In order to benefit more patients, Huilan Public Foundation and Hansoh Pharma co-sponsored the "Huilan Public Welfare - Hansoh Pharma Lung Cancer Precision Medicine Research Fund", which is earmarked to fund research in the field of lung cancer precision medicine. The fund is an effective practice of Hansoh Pharma in assisting the development of lung cancer medicine in China, aiming to encourage scientific research innovation, to explore the best practices of 3rd-generation EGFR-TKI, to improve the clinical research capability of lung cancer specialists, and to promote the improvement of medical level and national health level in China.

 

Lyu Aifeng, President of Hansoh Pharma, noted that the successful launch of AMEILE could not be possible without the efforts of the company's R&D team, the support and cooperation of clinical experts, and the support of the state.

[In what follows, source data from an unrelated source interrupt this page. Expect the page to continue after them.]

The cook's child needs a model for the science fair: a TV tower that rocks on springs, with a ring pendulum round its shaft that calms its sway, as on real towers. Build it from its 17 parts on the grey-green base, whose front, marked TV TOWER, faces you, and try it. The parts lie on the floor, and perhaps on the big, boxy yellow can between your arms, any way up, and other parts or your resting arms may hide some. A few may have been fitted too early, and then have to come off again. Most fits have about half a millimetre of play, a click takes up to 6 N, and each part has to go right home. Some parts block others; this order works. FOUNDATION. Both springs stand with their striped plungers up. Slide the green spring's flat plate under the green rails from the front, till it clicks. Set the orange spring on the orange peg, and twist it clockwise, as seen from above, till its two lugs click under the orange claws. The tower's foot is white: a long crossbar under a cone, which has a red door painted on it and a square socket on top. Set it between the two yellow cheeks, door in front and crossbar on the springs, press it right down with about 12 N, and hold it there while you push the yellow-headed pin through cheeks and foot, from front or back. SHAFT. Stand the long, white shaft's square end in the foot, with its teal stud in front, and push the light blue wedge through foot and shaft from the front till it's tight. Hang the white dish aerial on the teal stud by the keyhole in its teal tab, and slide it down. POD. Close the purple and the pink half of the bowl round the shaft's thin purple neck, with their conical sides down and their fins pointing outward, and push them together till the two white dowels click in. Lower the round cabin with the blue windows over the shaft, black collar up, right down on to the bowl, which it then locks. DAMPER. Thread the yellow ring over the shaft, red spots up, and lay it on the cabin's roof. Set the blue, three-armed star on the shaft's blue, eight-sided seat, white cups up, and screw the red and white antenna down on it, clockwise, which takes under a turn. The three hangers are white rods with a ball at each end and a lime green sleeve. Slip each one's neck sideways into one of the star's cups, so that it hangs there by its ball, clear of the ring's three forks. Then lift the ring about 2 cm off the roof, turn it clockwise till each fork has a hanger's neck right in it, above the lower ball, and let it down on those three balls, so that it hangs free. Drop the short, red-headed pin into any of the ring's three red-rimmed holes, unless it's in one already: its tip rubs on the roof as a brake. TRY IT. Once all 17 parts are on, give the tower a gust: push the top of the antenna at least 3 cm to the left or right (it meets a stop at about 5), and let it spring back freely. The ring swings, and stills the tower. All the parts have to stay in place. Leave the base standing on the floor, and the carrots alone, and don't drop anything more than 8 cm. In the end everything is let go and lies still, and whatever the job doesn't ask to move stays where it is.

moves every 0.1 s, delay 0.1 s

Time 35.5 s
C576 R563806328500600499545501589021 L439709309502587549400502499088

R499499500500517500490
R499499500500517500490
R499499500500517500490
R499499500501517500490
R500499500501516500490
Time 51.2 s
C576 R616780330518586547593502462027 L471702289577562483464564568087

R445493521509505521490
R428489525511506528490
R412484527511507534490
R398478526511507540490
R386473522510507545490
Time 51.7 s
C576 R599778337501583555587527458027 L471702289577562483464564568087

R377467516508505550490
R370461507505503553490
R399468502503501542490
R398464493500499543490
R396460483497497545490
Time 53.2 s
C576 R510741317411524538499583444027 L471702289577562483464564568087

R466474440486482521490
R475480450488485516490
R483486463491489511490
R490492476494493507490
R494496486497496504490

In the future, Hansoh Pharma will accelerate the pace of scientific and technological innovation, continue to introduce more, newer and better innovative drugs, and contribute China's innovation strength to improve the health and life quality of patients in China and even in the world, striving to fulfill its corporate mission to “create excellence in pharmaceuticals, enhance innovation in China”.